Once I needed to replace a piece of wood on the threshold of my front door. Termites, you see. Taking it up is not hard, of course. Use a hammer or a crowbar and pull it up. Be careful not to scratch the door, framing, or other parts of the wood floor. You can see the caulk come up with it. A lesson on entropy here. That’s how easy it is to pull up. To put down, you have to find the same type of wood, the same style, get it cut exactly the same length, maybe one or both of the end needs to be a 45° angle. You then need to nail it down with finishing nails. Paint it. Then caulk it. And you’ve needed to buy all this stuff, along with the paintbrush and caulk gun if you didn’t have them already. It’s a lot of more time and effort. So I do it twice. I know I’m going to mess this up somewhere. The cutting of the wood (the length and/or the angles). Of course, if you cut it too short, you need more wood. It may be a good idea to get extra on your run to Home Depot. I would mess up the nails. The painting. The caulk. Something, somewhere. So I do it once, get in some practice, and do it again much better the second time.
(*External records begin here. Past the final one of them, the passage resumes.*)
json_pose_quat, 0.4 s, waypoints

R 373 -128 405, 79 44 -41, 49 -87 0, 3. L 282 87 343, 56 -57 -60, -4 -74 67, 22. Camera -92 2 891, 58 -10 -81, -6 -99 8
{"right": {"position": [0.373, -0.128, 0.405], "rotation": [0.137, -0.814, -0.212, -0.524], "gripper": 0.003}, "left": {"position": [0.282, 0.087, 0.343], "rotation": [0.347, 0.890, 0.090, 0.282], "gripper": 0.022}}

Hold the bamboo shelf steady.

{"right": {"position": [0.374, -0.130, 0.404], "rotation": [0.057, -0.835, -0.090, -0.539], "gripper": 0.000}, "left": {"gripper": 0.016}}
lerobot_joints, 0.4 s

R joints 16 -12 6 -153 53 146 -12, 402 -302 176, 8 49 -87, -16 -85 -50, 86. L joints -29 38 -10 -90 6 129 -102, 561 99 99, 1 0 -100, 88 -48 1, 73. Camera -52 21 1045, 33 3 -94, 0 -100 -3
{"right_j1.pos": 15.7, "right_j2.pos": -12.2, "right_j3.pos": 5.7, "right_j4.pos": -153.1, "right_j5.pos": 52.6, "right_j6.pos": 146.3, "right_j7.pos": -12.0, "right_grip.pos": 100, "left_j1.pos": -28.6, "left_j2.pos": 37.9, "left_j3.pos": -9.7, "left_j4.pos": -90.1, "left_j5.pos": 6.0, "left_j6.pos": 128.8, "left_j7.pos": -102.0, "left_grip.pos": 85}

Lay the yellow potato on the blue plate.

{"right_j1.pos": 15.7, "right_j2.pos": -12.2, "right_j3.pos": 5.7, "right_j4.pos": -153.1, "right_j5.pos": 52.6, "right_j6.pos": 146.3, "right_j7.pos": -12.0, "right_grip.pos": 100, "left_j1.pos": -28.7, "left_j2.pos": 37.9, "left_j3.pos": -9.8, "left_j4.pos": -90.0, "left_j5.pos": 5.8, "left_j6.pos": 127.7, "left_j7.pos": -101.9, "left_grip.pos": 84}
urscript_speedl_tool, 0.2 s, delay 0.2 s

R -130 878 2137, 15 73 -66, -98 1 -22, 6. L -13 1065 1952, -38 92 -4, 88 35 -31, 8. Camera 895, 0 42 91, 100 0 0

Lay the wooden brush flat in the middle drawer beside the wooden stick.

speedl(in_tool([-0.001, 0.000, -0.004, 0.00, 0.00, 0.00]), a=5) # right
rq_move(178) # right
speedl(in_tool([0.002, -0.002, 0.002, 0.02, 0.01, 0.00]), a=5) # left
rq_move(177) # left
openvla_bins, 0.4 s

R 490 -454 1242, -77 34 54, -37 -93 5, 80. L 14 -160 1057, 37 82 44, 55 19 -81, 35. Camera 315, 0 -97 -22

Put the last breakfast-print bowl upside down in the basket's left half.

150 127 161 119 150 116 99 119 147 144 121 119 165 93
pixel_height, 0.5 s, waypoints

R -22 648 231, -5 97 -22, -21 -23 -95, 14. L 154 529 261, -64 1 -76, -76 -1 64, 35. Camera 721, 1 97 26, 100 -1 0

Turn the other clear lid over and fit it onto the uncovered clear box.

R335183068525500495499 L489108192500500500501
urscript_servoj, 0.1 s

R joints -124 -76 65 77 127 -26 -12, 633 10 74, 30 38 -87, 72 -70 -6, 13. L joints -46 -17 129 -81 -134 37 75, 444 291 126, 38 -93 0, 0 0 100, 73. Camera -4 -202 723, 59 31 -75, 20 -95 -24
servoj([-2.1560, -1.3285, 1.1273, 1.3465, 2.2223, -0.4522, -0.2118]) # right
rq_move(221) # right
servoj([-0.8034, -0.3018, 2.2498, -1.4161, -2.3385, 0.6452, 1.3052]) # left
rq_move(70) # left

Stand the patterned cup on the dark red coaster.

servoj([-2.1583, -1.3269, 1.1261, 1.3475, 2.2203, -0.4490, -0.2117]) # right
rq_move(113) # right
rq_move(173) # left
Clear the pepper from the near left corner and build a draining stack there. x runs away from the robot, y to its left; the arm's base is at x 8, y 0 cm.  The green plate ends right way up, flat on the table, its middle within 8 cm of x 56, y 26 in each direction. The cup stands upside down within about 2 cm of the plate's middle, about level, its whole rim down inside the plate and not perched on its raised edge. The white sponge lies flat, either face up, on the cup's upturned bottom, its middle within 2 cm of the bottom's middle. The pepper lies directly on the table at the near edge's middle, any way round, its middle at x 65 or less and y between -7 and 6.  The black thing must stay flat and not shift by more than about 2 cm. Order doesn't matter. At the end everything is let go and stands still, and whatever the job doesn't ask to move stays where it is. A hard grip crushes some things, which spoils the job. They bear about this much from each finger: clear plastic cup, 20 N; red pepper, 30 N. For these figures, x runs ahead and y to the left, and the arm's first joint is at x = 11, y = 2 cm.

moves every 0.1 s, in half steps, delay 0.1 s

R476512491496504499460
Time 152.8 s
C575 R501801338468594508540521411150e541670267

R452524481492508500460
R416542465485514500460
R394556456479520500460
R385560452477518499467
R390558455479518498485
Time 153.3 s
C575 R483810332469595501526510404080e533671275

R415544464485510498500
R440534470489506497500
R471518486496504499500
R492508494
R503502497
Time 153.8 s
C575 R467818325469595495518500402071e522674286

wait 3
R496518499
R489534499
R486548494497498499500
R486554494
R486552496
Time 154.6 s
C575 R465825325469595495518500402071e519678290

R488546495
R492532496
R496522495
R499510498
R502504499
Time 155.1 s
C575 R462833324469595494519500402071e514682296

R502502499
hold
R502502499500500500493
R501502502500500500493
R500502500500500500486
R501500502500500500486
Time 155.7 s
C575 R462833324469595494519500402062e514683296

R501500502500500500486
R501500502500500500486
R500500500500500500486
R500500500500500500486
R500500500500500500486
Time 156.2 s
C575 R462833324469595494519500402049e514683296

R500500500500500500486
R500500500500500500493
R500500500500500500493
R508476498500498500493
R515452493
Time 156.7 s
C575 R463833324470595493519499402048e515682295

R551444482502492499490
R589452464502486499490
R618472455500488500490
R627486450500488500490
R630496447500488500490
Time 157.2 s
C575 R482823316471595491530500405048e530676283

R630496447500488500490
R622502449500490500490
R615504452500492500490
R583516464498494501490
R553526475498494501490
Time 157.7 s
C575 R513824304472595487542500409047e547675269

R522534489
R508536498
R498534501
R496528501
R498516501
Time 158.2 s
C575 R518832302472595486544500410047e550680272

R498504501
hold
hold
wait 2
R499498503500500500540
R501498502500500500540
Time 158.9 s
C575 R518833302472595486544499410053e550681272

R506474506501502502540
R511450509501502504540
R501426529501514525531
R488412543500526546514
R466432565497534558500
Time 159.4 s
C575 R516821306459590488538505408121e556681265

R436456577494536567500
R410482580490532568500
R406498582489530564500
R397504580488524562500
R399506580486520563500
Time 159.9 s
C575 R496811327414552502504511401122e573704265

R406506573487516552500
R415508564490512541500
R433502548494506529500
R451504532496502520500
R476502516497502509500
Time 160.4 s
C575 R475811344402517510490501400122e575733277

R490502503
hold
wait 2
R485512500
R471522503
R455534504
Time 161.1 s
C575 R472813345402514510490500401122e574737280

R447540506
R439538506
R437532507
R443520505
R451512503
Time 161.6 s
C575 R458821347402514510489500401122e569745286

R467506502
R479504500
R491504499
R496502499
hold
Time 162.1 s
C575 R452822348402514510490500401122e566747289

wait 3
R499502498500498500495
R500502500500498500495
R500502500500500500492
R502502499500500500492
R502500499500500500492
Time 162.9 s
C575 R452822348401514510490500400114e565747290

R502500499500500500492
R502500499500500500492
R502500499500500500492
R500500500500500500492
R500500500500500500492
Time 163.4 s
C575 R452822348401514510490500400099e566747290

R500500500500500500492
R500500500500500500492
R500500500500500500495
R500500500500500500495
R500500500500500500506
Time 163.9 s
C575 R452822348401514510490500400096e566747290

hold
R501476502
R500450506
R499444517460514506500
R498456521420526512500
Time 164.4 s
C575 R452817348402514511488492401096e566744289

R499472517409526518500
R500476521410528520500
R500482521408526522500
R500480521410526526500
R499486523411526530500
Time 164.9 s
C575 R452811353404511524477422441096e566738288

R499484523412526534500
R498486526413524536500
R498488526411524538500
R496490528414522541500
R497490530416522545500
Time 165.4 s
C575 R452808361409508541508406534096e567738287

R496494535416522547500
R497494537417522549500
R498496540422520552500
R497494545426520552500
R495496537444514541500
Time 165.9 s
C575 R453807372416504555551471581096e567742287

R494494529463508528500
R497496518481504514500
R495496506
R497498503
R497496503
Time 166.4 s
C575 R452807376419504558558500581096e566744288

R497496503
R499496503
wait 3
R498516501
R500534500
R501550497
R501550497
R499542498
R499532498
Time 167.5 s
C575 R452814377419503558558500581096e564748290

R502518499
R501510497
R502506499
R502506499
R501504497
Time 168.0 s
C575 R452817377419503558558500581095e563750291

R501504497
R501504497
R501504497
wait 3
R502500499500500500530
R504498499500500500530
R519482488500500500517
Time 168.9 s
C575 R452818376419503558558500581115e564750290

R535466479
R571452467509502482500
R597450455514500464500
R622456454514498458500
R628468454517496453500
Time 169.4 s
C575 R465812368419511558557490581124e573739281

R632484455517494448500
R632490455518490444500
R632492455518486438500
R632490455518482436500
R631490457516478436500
That is my whole point. Do it once to learn from your mistakes without the heavy investment of proper preparation.

I do this at work as well. When I’m in a situation I haven’t been in before or don’t know how to handle, I do my best, make my best decision given the information in front of me. I know it’s good but it never feels quite right. But I pay very close attention to what I do, what others do, including their reaction to my actions, and I learn from it. I do it better the next time. What else can I do?

This is my point about perfection. It’s not about getting it right the first time. I play the long game. I get it right the second time, or at least eventually. But you don’t stop until it’s right. And you’ll never get it perfect. Humans aren’t robots. There is something to be said for perfection and I’m not suggesting you stop at pretty good. But you have to adjust your expectations to fit reality. It doesn’t have to be perfect. Just humanly perfect.